「銀さん、名前さんが病院に運ばれたって……」
「あ……?」
最初、電話に出た新八が何を言っているのかわからなかった。突如震える俺の身体に、脳みそは新八の言葉を理解し、俺自身に伝達される。
名前が病院?
身体中に流れる血が凍るような感覚、冷や汗が吹き出す。神楽が俺の身体を揺らす。ハッとして立ち上がった。
「……行くぞテメーら」
原付の鍵を片手に万事屋を出る。

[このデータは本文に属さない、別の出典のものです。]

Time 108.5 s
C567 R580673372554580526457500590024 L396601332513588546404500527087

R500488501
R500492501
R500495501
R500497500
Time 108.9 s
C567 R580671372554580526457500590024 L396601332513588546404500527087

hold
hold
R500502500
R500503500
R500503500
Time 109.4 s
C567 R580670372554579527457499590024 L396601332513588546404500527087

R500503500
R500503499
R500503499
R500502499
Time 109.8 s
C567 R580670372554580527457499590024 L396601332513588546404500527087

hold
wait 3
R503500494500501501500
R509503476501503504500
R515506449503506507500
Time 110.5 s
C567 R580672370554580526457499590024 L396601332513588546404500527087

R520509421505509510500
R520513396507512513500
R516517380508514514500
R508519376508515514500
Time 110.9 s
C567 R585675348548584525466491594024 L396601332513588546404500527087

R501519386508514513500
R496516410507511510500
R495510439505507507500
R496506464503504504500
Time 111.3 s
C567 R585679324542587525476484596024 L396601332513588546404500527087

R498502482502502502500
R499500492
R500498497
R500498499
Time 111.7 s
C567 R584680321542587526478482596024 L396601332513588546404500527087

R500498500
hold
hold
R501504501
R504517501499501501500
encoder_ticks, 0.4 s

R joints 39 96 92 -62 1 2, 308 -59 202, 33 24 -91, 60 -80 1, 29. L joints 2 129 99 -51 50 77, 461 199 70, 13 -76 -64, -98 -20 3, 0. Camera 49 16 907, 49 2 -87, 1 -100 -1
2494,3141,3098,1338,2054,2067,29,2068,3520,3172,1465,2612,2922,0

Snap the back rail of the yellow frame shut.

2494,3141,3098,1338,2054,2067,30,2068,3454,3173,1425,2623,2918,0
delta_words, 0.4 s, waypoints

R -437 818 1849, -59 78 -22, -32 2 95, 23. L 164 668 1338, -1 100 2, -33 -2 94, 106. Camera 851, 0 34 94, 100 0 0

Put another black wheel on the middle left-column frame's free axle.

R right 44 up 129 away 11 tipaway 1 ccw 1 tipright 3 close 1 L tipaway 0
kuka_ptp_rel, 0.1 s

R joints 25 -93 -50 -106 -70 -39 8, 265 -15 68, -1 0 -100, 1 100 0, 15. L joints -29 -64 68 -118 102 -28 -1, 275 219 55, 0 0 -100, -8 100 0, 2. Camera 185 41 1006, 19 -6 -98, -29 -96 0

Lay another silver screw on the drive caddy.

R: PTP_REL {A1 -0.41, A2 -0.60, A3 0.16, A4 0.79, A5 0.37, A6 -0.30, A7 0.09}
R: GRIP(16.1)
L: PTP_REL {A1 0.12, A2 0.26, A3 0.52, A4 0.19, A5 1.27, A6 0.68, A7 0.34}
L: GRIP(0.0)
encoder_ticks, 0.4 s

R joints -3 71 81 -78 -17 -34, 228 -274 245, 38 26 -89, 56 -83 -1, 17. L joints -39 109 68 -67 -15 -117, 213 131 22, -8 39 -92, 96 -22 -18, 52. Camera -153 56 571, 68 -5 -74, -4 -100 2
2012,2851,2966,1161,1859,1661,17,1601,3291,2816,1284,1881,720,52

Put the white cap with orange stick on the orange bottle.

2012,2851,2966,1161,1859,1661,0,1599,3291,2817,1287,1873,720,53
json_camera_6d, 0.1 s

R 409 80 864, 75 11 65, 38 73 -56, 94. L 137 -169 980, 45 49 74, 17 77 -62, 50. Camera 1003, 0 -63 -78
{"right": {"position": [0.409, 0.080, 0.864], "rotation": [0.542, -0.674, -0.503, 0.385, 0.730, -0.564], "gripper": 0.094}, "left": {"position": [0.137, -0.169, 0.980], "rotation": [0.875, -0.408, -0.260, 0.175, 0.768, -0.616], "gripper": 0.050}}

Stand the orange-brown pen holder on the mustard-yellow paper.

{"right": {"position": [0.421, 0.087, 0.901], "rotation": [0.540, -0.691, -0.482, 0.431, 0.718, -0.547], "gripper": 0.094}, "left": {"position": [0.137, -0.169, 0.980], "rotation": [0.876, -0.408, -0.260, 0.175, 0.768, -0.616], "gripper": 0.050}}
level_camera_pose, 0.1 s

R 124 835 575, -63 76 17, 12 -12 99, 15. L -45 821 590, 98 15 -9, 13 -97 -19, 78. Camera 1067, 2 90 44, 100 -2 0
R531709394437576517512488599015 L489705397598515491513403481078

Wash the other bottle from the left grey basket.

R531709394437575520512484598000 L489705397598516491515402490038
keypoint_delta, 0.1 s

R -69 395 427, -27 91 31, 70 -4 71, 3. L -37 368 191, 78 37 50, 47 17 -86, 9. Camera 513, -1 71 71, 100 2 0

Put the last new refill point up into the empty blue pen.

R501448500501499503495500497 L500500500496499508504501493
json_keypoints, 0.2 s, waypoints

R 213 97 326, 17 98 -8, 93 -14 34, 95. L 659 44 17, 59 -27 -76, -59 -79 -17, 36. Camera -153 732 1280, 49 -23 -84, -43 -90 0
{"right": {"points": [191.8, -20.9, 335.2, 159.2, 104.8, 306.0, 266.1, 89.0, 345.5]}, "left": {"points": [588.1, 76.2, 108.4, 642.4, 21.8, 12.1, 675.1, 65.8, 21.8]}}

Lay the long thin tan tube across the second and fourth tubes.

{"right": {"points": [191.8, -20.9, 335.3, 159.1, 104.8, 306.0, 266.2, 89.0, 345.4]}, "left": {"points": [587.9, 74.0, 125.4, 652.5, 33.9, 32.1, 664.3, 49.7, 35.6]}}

最高時速で病院に向かう俺の脳内は名前のことでいっぱいだった。最近名前が忙しくて連絡を取れなかった。もし、もし名前が居なくなるようなことがあれば、俺はおかしくなってしまうだろう。
「名前!」
「あ、銀ちゃん」
「へ…?」
院内を走り、大きな音を立てて名前が居るとおぼしき病室を開けたことで看護師に怒られるわ、当の本人の名前はケロッとしてジャンプを読んでるわ、なんだこの疲労感。
「お前…なにがあったんだよ」
「仕事でヘマして、足にヒビ入ったから暫く入院って新八君に言ったんだけど」
お見舞いに来るついでに焼きプリン買ってきてって伝言頼んだのに、と名前は付け足してジャンプを閉じた。そういえば、新八の言葉を全部聞かないまま家を出たことに気が付いた。取り越し苦労ってやつか。
「あ、今週号の読む?」
「ったくよォ、心配させんなって」
きょとんと名前が首を傾げて、俺はベッドの傍の椅子に腰を降ろした。
「……心配してくれたの?新八君に託した伝言が耳に入らないくらい?」
「当たり前だ、馬鹿。銀さんの寿命縮んだから、マジで」
それでも、俺の頭の中では名前が居なくなることを想像しちまって、嫌になる。無事でよかった、それでいい。
「そっかぁ、ごめんね?」
ふにゃりと笑う名前の頭を引き寄せて、彼女の存在を改めて確認した。
ああ生きてる、あったけぇよ、ほんと。